After he had been presented to the Queen by the Duchess of Sutherland, and had played at Court, he daily received invitations from the first families, and became, finally, a noted favourite. The late evening parties, the want of sleep, and the wear and tear of salon life, were very injurious to his weak constitution, and quite opposed to the doctorsʼ orders. For the sake of quiet he accepted an invitation to Scotland, but, as might have been expected, the climate was too severe for him. The prevalent mists, so trying to nervous temperaments, affected his spirits, and induced that melancholy which had often troubled him in early years, and become infused into his earnest and wildly romantic compositions. He writes from Scotland to his friend Grzymala:—

VISIT TO SCOTLAND. “I have played at a concert in Glasgow before all the haute volée. To-day I feel very much depressed. Oh, this fog! Although the window at which I am writing commands the same beautiful prospect with which, as you will remember, Robert Bruce was so delighted—Stirling Castle, mountains, lakes, a charming park, in a word the most splendid view in Scotland—I can see nothing except when the sun breaks momentarily through the mist. If it would but do this a little oftener! I shall soon forget Polish, and speak French like an Englishman, and English like a Scotchman.

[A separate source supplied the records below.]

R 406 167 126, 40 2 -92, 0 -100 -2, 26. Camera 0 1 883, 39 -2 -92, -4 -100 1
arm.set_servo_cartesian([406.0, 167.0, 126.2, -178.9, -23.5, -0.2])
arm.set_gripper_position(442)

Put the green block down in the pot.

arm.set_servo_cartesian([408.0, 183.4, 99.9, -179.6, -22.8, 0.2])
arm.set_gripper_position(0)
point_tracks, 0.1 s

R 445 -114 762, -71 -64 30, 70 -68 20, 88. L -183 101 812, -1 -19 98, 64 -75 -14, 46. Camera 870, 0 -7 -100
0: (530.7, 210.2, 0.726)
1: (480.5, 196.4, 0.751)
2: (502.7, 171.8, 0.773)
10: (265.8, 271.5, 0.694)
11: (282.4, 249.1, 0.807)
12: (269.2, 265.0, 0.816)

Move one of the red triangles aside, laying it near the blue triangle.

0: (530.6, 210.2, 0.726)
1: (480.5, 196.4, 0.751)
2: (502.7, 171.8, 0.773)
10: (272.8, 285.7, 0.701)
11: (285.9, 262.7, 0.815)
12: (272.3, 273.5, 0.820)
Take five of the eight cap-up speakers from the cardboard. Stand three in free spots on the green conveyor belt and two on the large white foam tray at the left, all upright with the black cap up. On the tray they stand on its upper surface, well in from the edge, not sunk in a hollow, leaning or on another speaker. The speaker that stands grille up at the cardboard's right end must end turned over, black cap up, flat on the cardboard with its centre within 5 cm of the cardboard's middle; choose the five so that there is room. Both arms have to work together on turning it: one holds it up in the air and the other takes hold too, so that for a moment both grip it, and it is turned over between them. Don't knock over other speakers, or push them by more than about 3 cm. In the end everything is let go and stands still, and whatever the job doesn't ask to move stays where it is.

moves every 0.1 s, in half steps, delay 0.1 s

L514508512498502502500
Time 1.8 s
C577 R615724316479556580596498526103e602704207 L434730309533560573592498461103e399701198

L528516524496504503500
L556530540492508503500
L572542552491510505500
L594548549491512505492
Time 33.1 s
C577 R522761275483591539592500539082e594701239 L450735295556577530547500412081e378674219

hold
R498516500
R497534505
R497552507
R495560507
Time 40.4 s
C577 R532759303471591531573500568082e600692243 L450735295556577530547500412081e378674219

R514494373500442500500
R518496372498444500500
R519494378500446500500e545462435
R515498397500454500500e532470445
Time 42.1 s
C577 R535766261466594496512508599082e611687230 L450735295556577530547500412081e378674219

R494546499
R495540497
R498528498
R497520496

“If I do not write you a Jeremiade it is not because I mistrust your sympathy, but because you only know everything; and if I once begin I shall go on complaining for ever, and always in the same strain. But, no, I am wrong in saying it is always the same, for I grow worse every day. I feel weaker and weaker and cannot compose, not for want of inclination, but from physical causes, and besides I am in a different place every week. But what am I to do? I must at least lay by something for the winter.”

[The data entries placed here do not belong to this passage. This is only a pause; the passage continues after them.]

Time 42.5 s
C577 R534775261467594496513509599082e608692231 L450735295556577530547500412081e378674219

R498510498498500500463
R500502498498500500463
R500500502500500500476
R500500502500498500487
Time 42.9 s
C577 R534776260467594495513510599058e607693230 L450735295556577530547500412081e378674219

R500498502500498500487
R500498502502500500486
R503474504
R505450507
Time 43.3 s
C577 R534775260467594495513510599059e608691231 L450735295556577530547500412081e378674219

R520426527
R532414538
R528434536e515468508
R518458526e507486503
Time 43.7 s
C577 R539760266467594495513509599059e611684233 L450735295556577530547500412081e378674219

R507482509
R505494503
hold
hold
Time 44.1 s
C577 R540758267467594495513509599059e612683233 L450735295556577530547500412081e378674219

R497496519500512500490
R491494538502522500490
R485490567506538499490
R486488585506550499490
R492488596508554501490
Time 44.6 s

Despite the kindness and the hospitable welcome which he received from two Scotch ladies, sisters, one of whom, Miss J. W. Stirling, had been his pupil, he did not enjoy his visit, and sometimes longed for wings that he might fly back to France. I quote again from his letter to Grzymala:—

“I am quite incapable of doing anything all the morning, and when I am dressed I feel so exhausted that I am obliged to rest. After dinner I have to sit two hours with the gentlemen, listen to their conversation, and look on while they drink. I feel ready to die with weariness, and think of other things all the time till I go into the drawing-room, when I have to use all my efforts to rouse myself, for everybody is curious to hear me play. After this, my good Daniel carries me upstairs, undresses and puts me to bed; he leaves the light burning, and I am once more at leisure to sigh and dream, and look forward to passing another day in the same manner. If I ever arrange to do anything I am sure to be carried off in another direction, for my Scotch friends—although with the best intentions in the world—give me no rest. They want to introduce me to all their relations; they will kill me with their kindness, but for mere politenessʼ sake I must put up with it all.”

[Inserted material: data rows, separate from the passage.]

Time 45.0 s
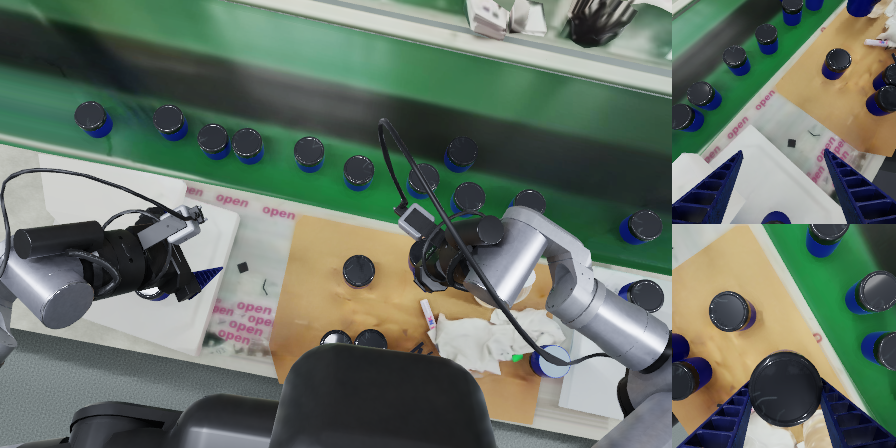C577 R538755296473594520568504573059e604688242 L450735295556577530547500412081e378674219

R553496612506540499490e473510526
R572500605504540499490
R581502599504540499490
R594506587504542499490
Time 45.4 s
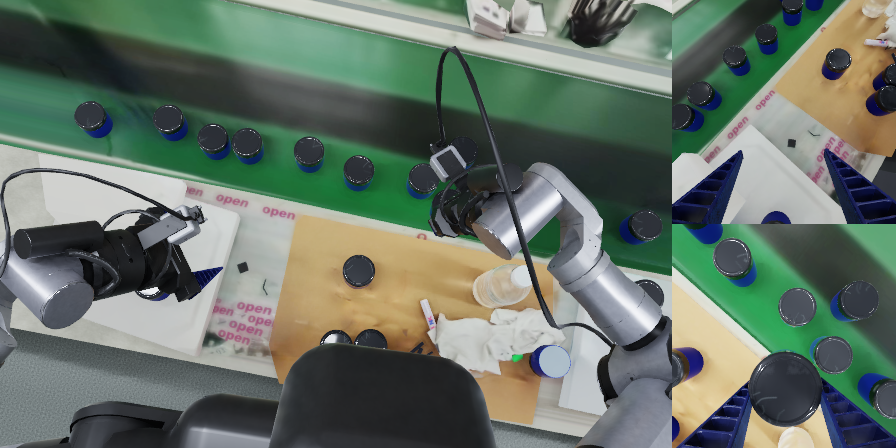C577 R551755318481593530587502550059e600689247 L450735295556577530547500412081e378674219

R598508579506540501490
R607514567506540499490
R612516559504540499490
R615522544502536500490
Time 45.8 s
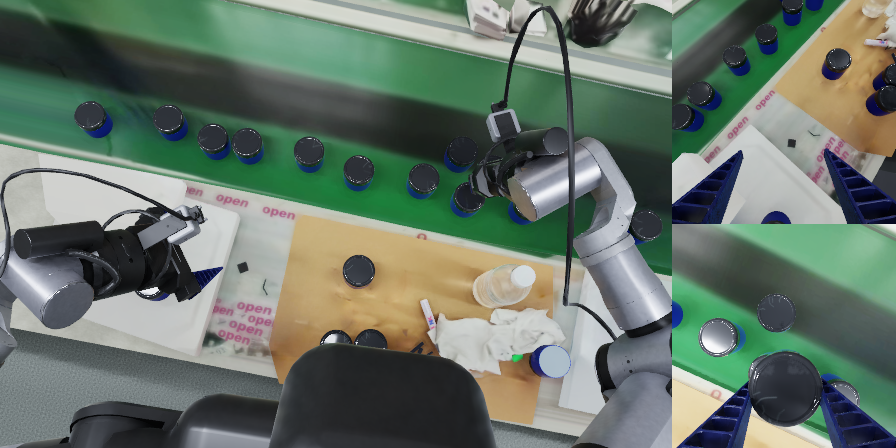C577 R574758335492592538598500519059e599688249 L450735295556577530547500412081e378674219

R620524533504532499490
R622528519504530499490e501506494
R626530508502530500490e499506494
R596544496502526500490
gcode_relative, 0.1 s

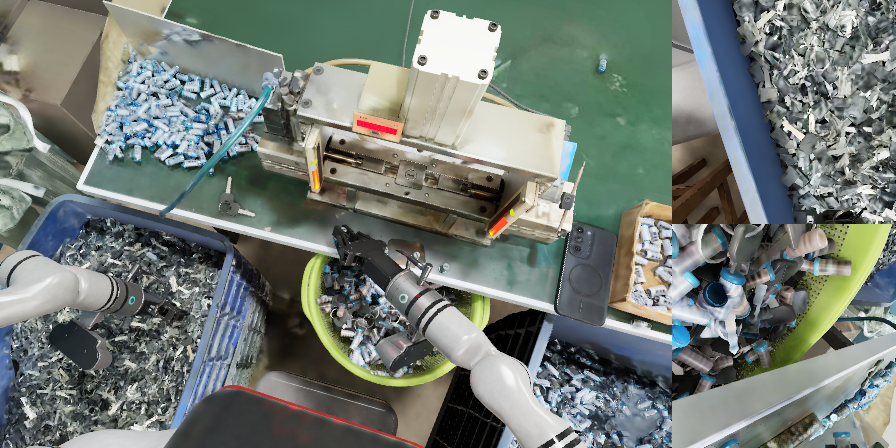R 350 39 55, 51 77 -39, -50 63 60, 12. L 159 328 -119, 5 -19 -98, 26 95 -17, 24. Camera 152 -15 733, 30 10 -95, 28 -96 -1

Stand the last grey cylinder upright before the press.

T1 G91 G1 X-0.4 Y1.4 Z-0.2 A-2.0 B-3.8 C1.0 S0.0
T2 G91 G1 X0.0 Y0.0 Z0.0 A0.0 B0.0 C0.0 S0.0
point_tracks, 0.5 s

Witty men never quite lose their sense of humour, and a gleam of cheerfulness, a spark of his former brilliant esprit, would now and then shine forth amid his melancholy. He describes going to the opera in London when Jenny Lind made her débût, and the Queen appeared in public for the first time after a long retirement. He says, “I was very much impressed, especially by old Wellington, who, as a valiant protector of monarchy, sat in front of his sovereign, like a faithful watch-dog guarding his lordʼs castle. I have made the acquaintance of Jenny Lind; she is from Sweden, and is quite an original.”

His ennui, however, increased. He wrote to Grzymala:—

“I am going to Manchester where there is to be a grand concert, and I am to play twice without orchestral accompaniment. Alboni is also to perform, but I take no interest in this or anything else. I shall just sit down and play, and what I shall do afterwards I do not yet know. If I were only sure of not being ill if I spent the winter here.”

In another letter he complains that he is feeling ill, but has to play at a concert, and he commissions his friend in Paris to look out for a suitable residence. He adds, “why I should trouble you with all this I do not know, for I really do not care about anything. But I must think about myself, so I ask you to help me in doing so.” Then comes a reference to the unhappy love which he cannot forget: “I never yet cursed anyone, but I am now so overwhelmed by the weariness of life, that I am ready to LAST LETTER FROM ENGLAND.curse Lucrezia. But there is pain in this too, which is all the worse as one grows older in wickedness every day.” He finishes by saying, “It is no good their troubling about me at home. I cannot be more wretched than I am, and there is no chance of my being less so. In general I feel nothing and await my end with patience.” And indeed the end was not far off. In his last letter from England he writes:—

“On Thursday I am to leave terrible London. In addition to my other ills I have got neuralgia. Tell Pleyel to send me in a piano on Thursday evening, and have it covered; buy a bunch of violets to make the room smell sweet.[44] I should like when I return to find some books of poetry in my bedroom to which I shall, probably, be confined for some time. So on Friday evening I hope to be in Paris; a day longer here, and I should go mad or die. My Scotch lady friends are good, but very wearisome. They have made so much of me that I cannot easily get quit of them. Let the house be thoroughly warmed and well dusted. Perhaps I may get well again.”